Purchasetarian [noun]

pur•chas•e•tar•i•an |ˈpərchəsiˈte(ə)rēən|
a person who does not purchase certain food products, therefore not supporting their production, while preferring others on principle : Qays is still using the meat left in his freezer but as a purchasetarian he won't buy more.
of or relating to the refusal to purchase certain food products, esp. unsustainable meats : a purchasetarian grocery list.
pur•chas•e•tar•i•an•ism |-ˌnizəm| noun
ORIGIN early 21st cent.: formed irregularly from purchase + vegetarian .
RELATED TO: Ethical Consumerism.

The film Food, Inc. makes a very strong argument for Americans to become vegetarian or at least reduce meat consumption. We really are wasting so much oil and putting ourselves (and our Earth) at risk to feed our meat addiction.
I originally watched the movie for my Biology and the Human Predicament class just a few weeks ago. While rewatching for parts I missed, and coincidentally eating a veggie bowl from Chipotle, the argument set in. While I have admittedly eaten meat since, I have not purchased any since earlier that day. I vowed not to purchase conventional meat or fish products. I say conventional because it may be possible to justify eating sustainable pasture-raised meats and Marine Stewardship Council certified sustainable seafood. Unfortunately there doesn't seem to be much research as to whether the impact would be greater by avoiding meats entirely or supporting the better choice through positive buying of only "sustainable" meats.

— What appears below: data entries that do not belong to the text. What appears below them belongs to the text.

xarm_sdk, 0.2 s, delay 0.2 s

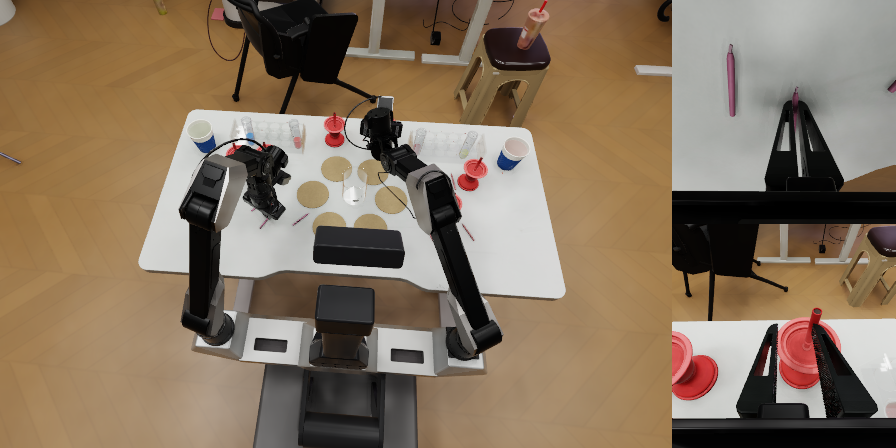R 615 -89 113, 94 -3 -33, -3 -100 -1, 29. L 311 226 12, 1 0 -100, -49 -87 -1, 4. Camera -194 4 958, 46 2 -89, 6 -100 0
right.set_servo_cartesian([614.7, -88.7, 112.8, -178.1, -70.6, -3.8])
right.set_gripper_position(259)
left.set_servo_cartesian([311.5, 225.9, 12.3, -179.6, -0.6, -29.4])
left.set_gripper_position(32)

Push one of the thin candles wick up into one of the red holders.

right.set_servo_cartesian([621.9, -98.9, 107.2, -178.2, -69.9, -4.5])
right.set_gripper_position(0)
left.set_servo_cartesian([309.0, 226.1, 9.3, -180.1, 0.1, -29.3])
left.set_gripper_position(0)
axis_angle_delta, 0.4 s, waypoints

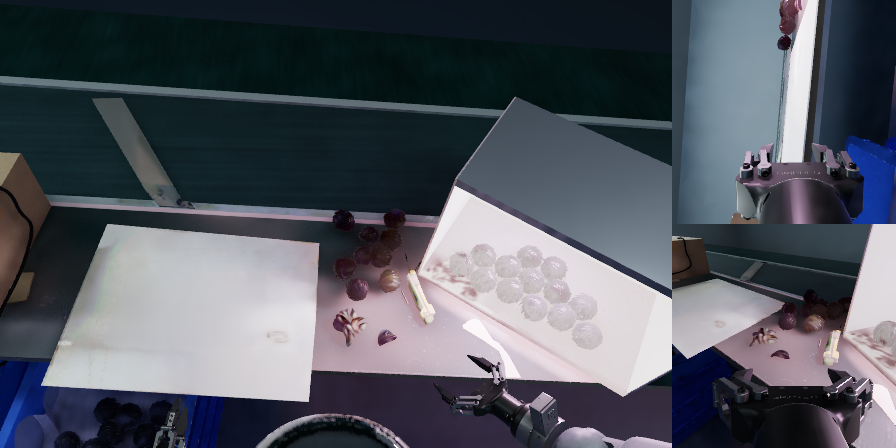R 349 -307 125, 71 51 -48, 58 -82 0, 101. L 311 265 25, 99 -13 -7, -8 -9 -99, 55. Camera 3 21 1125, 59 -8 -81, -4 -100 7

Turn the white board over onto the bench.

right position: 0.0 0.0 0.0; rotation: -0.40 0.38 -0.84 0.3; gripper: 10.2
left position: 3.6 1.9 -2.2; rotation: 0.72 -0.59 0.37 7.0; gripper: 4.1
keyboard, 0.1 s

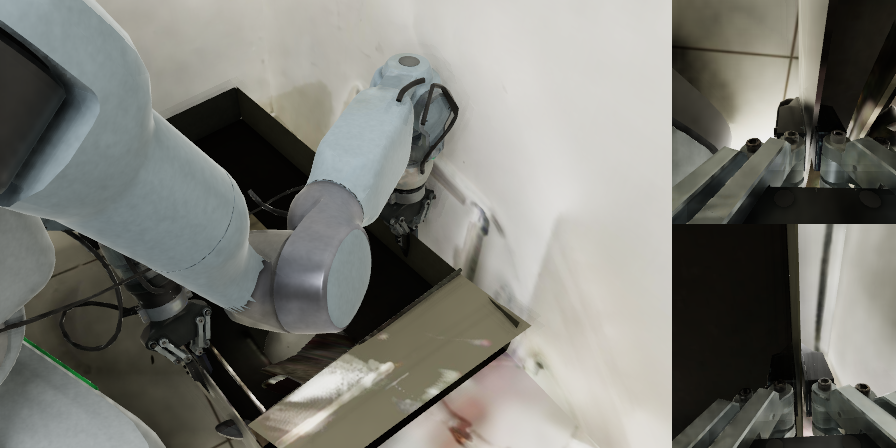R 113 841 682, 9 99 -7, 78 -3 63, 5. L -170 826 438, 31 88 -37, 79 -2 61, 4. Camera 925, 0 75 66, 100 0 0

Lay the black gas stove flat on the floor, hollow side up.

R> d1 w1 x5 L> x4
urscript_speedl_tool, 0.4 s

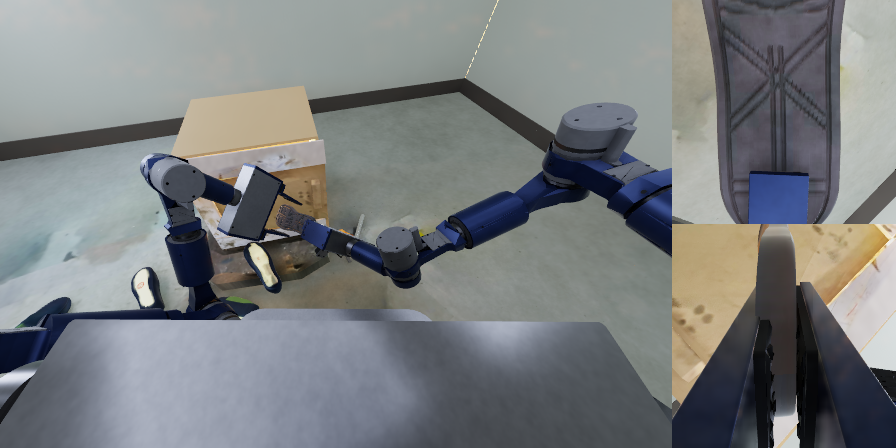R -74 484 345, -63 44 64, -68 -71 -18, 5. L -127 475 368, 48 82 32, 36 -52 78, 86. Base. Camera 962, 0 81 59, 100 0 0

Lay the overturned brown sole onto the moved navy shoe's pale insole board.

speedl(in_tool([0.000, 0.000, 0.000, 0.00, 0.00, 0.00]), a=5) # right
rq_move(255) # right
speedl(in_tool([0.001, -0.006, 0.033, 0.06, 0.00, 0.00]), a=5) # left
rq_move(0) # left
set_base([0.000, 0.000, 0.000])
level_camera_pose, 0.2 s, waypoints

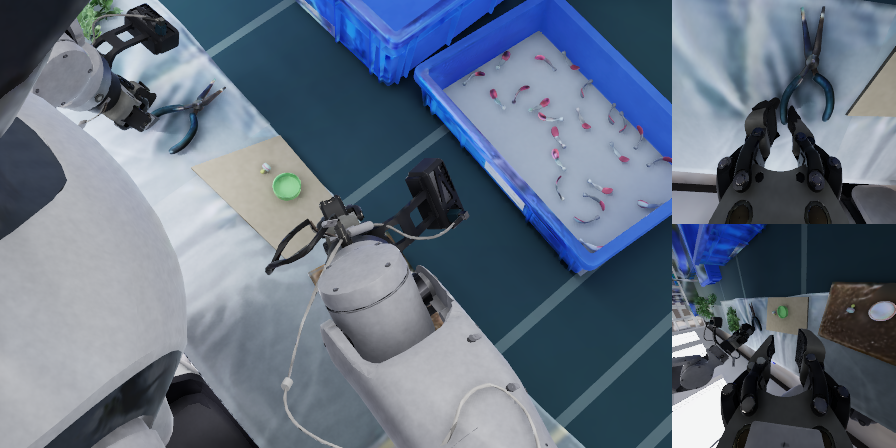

On top of that is the problem of determining what really is sustainable with all the different marketing and labeling. For now, I will just continue to avoid meats.
As for my pesceterian friend, eating fish in no way absolves you. The world's fish supply is dwindling and we are not lowering our consumption. In many ways our harvesting of the ocean is as damaging or even more so than land-based meat production, as can be seen in the film The End of the Line. For you, I recommend checking out Seafood Watch by Monterey Bay Aquarium.

Overall though, it's great that more places are selling sustainable food products and giving people the option to go purchasetarian.